How to Perform a Local SEO Audit: Summary Checklist
Google Business Profile
- Primary category correctly set
- Service area accurately defined
- All fields are complete, including attributes and description
- Photos and videos present and recent
- No duplicate listings
- Reviews were responded to across all platforms
Citations
- NAP consistent across Yell, Thomson Local, Scoot, Apple Maps, Bing Places
- Sector-specific directories covered
- Irish businesses: Golden Pages and relevant Irish directories checked
- No old addresses or trading names on legacy listings
On-Page Signals
- Location modifiers in title tags and H1S
- Dedicated location pages are serving multiple areas
- Full address and local phone number in the footer
- LocalBusiness schema markup validated
Reviews
- Minimum review count is competitive with local three-pack occupants
- Recent review velocity maintained
- Negative reviews with professional responses
AI Search
- Business entity clearly described in GBP and on-page with name, location, and service type
- Third-party citations are present for AI systems to reference
Technical
- Core Web Vitals passing on mobile
- Key pages indexed in Search Console
- No crawl errors on service and location pages
Backlinks
- Local and industry-relevant links present
- No toxic or spammy links identified
Conclusion
A local SEO audit is not a one-off task. The businesses that maintain strong local rankings treat it as a recurring discipline — checking GBP accuracy, monitoring citation consistency, and reviewing technical performance regularly, rather than reacting only when rankings drop.
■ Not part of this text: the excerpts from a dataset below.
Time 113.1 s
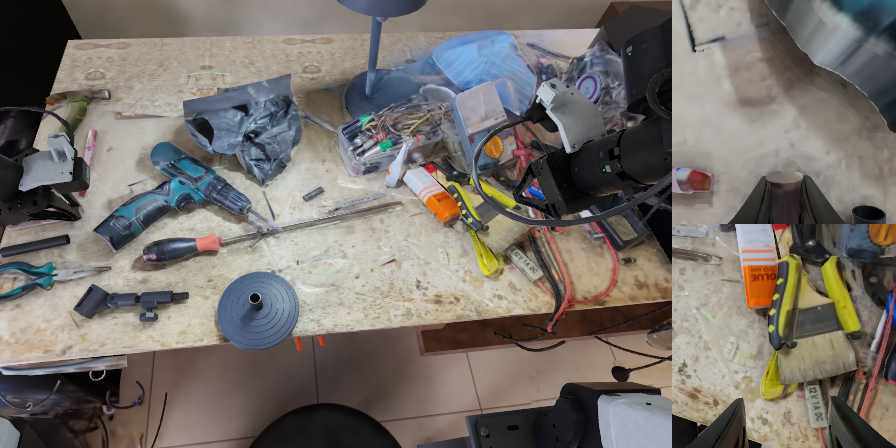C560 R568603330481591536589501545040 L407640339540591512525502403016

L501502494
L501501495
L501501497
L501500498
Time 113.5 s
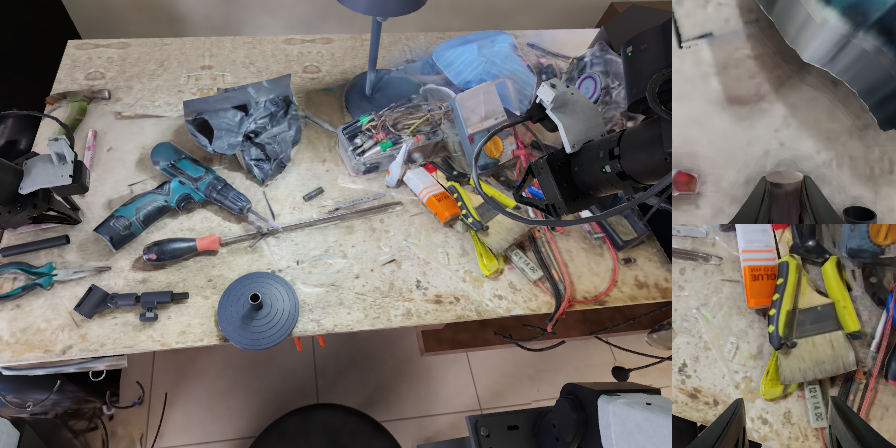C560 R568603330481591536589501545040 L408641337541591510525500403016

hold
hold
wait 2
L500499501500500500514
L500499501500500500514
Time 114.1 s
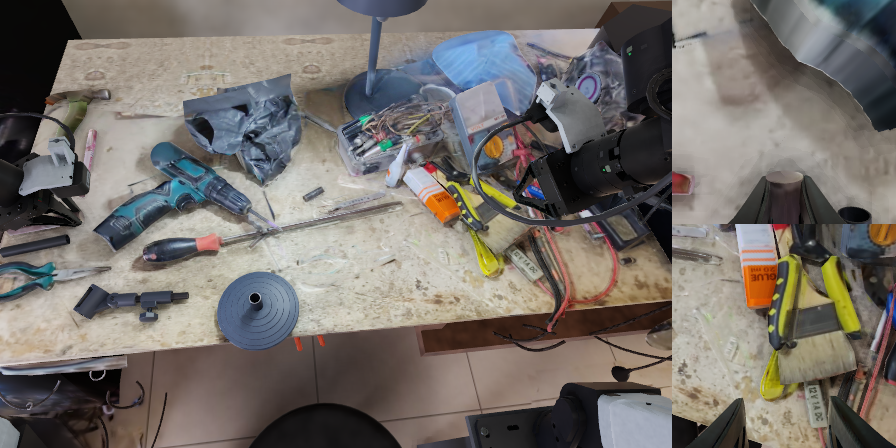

For SMEs in Northern Ireland, Ireland, and the UK, the framework here gives you a clear order of priority: start with your Google Business Profile and NAP consistency, get your schema in place, and build from there. If you would prefer a professional audit, ProfileTree’s SEO services across Northern Ireland and the UK include a full local audit with a prioritised action plan. If you want to build this capability in-house, our digital training programmes cover local SEO as part of a practical, hands-on curriculum.
FAQs
How do I perform a local SEO audit?
Start with your Google Business Profile, then check NAP consistency across UK directories, review your on-page location signals, validate your schema markup, and assess your local backlink profile. Google’s free tools cover most of the essential checks.
What should be included in a local SEO audit?
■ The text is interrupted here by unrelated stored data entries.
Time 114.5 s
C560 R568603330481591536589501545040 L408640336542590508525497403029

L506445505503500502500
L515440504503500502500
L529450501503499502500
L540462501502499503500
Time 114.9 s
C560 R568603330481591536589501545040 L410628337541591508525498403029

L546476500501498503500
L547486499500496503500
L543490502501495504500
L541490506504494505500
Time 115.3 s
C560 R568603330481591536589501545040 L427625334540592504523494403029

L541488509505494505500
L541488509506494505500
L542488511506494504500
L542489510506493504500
Six areas: Google Business Profile, citation and NAP consistency, on-page local signals, review profile and velocity, technical performance, and your local backlink profile. For businesses focused on AI search visibility, add an entity audit as a seventh phase.
How much does a local SEO audit cost in the UK?
A self-conducted audit costs nothing but time — typically 4 to 6 hours per location. A professional audit from a UK or Irish agency typically ranges from £500 to £2,500, depending on scope.
What is the difference between a standard SEO audit and a local SEO audit?
A standard SEO audit focuses on crawlability, site architecture, and keyword targeting. A local SEO audit adds the geographic layer: GBP configuration, NAP consistency, local citation authority, and the review signals Google uses for three-pack rankings.